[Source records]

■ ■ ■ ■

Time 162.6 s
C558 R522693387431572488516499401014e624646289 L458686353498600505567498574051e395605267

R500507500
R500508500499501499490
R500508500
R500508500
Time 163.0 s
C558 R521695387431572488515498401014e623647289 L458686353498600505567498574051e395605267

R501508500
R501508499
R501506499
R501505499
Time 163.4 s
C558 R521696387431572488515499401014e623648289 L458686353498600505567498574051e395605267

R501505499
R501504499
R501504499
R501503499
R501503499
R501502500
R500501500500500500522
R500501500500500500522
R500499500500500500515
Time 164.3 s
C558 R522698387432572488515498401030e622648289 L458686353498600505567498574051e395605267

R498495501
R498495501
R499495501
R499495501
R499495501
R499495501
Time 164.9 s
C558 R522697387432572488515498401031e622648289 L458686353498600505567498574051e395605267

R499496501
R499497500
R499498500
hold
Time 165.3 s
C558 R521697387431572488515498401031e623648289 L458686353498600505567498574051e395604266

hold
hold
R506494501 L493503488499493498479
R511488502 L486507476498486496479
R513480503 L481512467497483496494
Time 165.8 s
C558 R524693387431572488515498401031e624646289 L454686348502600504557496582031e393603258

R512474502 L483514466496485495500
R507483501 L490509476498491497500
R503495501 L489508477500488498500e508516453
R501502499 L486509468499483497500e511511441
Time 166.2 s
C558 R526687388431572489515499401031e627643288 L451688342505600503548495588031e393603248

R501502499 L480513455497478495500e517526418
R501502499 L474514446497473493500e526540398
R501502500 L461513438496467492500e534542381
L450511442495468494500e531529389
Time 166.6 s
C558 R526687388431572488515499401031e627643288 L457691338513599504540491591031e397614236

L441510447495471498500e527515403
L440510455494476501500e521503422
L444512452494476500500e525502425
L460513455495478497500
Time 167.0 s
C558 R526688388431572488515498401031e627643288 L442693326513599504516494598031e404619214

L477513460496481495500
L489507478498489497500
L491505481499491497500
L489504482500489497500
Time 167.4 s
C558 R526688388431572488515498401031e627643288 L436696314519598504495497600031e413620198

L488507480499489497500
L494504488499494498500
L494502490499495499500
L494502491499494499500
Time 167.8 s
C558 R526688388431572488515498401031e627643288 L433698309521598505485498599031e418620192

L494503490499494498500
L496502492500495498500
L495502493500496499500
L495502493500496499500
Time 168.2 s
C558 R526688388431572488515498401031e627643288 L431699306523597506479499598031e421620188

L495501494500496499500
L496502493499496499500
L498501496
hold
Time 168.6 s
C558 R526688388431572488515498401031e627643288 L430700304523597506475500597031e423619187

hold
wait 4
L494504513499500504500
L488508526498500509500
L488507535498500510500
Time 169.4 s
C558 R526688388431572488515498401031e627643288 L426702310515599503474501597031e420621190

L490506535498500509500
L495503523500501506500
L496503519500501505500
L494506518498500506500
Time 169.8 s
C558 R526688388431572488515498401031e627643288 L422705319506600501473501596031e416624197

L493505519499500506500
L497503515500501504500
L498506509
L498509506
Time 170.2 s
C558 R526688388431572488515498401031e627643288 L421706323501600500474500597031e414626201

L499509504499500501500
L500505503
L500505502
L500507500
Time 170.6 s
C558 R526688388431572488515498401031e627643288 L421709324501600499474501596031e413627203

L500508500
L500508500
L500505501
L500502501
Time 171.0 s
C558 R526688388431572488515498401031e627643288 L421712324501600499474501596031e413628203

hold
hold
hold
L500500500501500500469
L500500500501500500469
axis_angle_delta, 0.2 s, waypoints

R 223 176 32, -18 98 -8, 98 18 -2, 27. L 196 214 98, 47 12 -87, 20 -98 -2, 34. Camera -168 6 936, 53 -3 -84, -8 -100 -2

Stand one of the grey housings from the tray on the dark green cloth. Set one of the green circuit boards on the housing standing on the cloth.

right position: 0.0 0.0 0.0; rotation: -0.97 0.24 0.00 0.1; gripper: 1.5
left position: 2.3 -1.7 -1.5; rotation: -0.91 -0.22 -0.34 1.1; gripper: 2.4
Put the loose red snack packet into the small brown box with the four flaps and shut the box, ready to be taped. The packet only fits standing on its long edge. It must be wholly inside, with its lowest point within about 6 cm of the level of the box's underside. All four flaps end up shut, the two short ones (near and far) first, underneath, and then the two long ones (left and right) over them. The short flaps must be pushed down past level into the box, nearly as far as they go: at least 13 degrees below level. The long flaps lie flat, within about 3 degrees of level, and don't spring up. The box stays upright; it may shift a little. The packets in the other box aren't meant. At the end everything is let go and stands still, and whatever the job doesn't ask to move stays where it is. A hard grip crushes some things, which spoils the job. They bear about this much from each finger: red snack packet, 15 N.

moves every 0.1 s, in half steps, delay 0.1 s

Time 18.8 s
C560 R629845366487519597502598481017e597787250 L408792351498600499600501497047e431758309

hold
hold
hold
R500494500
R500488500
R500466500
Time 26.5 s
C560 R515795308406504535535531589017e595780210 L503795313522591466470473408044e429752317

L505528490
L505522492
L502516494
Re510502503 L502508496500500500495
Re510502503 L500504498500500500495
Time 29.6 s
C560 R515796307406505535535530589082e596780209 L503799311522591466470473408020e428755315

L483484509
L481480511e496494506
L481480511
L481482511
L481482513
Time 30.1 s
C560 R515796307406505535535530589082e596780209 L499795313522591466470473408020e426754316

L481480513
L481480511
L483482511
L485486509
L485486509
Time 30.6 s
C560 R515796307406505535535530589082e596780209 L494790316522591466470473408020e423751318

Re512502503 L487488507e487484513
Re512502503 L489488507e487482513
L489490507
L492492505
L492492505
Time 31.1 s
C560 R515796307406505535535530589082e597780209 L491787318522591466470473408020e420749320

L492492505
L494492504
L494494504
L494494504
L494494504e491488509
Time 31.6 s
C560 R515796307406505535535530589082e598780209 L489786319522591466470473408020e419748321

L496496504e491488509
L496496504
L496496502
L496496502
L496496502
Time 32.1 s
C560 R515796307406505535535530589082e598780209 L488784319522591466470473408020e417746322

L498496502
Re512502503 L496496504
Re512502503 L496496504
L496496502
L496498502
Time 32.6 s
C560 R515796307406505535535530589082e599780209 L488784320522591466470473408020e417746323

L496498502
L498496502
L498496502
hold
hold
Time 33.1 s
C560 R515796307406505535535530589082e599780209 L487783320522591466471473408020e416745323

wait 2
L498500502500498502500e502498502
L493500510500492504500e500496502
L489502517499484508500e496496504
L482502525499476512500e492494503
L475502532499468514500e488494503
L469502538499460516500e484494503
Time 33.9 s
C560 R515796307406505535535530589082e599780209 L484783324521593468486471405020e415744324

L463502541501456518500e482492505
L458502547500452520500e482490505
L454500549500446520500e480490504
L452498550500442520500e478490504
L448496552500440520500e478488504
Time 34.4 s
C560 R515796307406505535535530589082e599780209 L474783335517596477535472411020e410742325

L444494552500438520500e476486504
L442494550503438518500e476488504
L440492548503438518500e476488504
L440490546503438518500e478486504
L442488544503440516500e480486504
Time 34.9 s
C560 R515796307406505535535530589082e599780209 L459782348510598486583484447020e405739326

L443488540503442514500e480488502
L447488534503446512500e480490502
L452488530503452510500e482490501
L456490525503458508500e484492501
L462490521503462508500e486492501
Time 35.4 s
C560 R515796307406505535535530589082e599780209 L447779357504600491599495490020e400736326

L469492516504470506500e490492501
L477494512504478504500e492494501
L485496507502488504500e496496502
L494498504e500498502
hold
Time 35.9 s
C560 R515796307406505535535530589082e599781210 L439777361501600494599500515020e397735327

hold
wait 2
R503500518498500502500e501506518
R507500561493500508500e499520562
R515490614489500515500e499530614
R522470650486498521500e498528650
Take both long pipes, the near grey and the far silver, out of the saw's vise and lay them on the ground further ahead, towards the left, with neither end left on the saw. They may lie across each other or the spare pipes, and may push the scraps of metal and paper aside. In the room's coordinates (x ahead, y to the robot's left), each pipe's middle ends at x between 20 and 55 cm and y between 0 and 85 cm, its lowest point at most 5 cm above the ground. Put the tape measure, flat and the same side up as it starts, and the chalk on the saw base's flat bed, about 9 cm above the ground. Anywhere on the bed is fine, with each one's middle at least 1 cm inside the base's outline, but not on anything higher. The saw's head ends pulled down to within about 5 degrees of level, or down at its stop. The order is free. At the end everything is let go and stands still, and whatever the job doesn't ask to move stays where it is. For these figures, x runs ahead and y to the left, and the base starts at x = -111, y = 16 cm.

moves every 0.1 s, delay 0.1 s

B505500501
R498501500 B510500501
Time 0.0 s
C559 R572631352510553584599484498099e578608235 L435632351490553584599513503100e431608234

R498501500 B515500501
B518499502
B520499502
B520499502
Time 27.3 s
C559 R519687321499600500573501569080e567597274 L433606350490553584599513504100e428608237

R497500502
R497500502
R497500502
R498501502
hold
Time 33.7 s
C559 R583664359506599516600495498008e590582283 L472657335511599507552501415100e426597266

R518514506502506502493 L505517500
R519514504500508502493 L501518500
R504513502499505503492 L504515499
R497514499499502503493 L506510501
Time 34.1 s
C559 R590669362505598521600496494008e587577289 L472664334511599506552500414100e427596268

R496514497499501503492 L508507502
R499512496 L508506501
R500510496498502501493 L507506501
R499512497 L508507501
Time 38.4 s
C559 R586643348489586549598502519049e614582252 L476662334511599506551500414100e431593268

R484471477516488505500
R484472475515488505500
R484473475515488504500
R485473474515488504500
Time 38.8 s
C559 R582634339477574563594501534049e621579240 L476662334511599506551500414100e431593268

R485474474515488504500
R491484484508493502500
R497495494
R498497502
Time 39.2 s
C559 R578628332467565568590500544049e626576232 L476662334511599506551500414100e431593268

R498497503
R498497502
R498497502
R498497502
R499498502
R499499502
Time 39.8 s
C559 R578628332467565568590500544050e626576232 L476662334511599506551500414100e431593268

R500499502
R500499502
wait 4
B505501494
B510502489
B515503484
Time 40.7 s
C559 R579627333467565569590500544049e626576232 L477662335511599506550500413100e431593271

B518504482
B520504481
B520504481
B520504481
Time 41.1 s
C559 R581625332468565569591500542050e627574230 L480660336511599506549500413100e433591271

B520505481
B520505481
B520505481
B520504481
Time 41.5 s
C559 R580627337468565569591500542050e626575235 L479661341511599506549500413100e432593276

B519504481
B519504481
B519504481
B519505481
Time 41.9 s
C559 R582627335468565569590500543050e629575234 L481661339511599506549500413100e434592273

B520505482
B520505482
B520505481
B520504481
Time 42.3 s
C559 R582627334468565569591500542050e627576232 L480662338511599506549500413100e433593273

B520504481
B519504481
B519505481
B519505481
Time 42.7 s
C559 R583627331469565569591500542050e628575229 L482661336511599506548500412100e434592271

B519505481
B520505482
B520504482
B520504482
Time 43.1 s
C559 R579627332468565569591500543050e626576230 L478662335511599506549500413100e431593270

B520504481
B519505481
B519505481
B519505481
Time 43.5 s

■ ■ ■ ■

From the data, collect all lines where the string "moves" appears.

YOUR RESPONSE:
moves every 0.1 s, in half steps, delay 0.1 s
moves every 0.1 s, delay 0.1 s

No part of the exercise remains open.